Lars von Trier. Release Date: Nov 11, 2011
I saw this on Amazon Prime, since it's not playing anywhere near my North Dallas home. It's being kicked around as the topic of discussion for a future episode of the LAMBcast that I'll be on. There are lots of people who are flipping out about this movie, but for the life of me, I can't figure out why.
Well, that's not totally true. Kirsten Dunst, the reigning queen of Hollywood's "hot body, weird face" competition, is... powerful, and much better in this role than I ever would have given her credit for. I'm not ready to start discussing her as an Oscar hopeful, but if she wins Best Actress, I'm going to lump her in with Halle Berry (yes, that's a boob joke). To be fair, it's not even JUST Kirsten Dunst that is good. The whole cast performs these amazingly human, amazingly quirky, amazingly flawed characters as if they're extensions of the actors' own personalities. The cinematography is stunning. There's no better word. I absolutely LOVED how they created Melancholia both as a planet in its own right and before that as an event in the night sky.
But, and we finally come to the crux of the problem, I didn't like a single character. Justine is nucking futs, and we have no back story to explain the process of her illness. Michael is clearly a codependent puss. Claire is alternately controlling, weak-willed, and a coward. John is a miser. The parents are a train wreck. Tim is apparently too dumb to realize that he's basically been sexually assaulted, and then is still dumb enough to assume that because the sex was good for HIM that it was also good for her. Actually, he at least made me laugh, so he gets a few points.
The story left me with questions that had no answers, and not in that, "oh, you can interpret as you want to" kind of way, but in that, "the story writers are hoping you don't notice this massive black hole that's kind of central to our premise" way. These characters have CLEARLY defined roles and serve as plot devices in fairly obvious and leading ways, but there's nothing to discuss what in exactly the hell happens between Justine and Michael, what caused the psychodrama in the early phases, and why real scientists would consider that a planet's "orbit" might go all funhouse mirror. I know there are "irregular" orbits, but this isn't a Looney Tunes episode.

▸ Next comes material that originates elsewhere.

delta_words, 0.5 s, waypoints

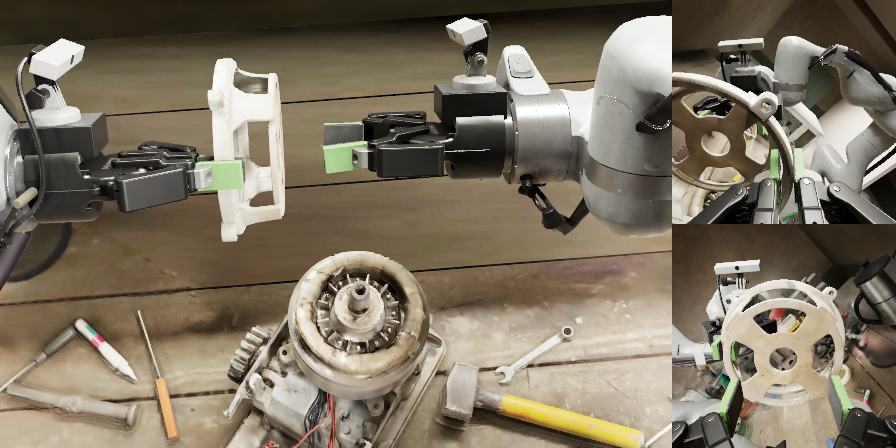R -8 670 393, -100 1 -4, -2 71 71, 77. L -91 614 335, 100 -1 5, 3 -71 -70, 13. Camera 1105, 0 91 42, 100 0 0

My other problems centralized around Keifer Sutherland's excessive use of the "GD" term (left out to satisfy those of you more pious than I) and why the first 10 minutes of the film was basically a Calvin Klein Obsession commercial without a half naked man in it. That whole thing gave this odd, vaguely put upon feeling... like when I'm watching pretentious crap that's trying to pass itself off as not-pretentious "mind expanding" ART. I'm thinking of you, The Fountain. I'm also trying to figure out how Alexander Skarsgard got such central billing with such a tiny ass part? I'm guessing that's to lure in the big True Blood money. Fans of that show will doubtless be shocked to see Skarsgard kissing (wait for it)... a GIRL! But seriously... why does his name feature so prominently? And, having only seen True Blood once, I didn't know who he was until the closing credits.
On a side note -- I've decided that if I have to pay $79 annually for the Amazon Prime service, I resent paying $7 bucks to rent a movie for 48 hours. I haven't replaced my Netflix streaming account yet, but I know Amazon Prime won't be that replacement.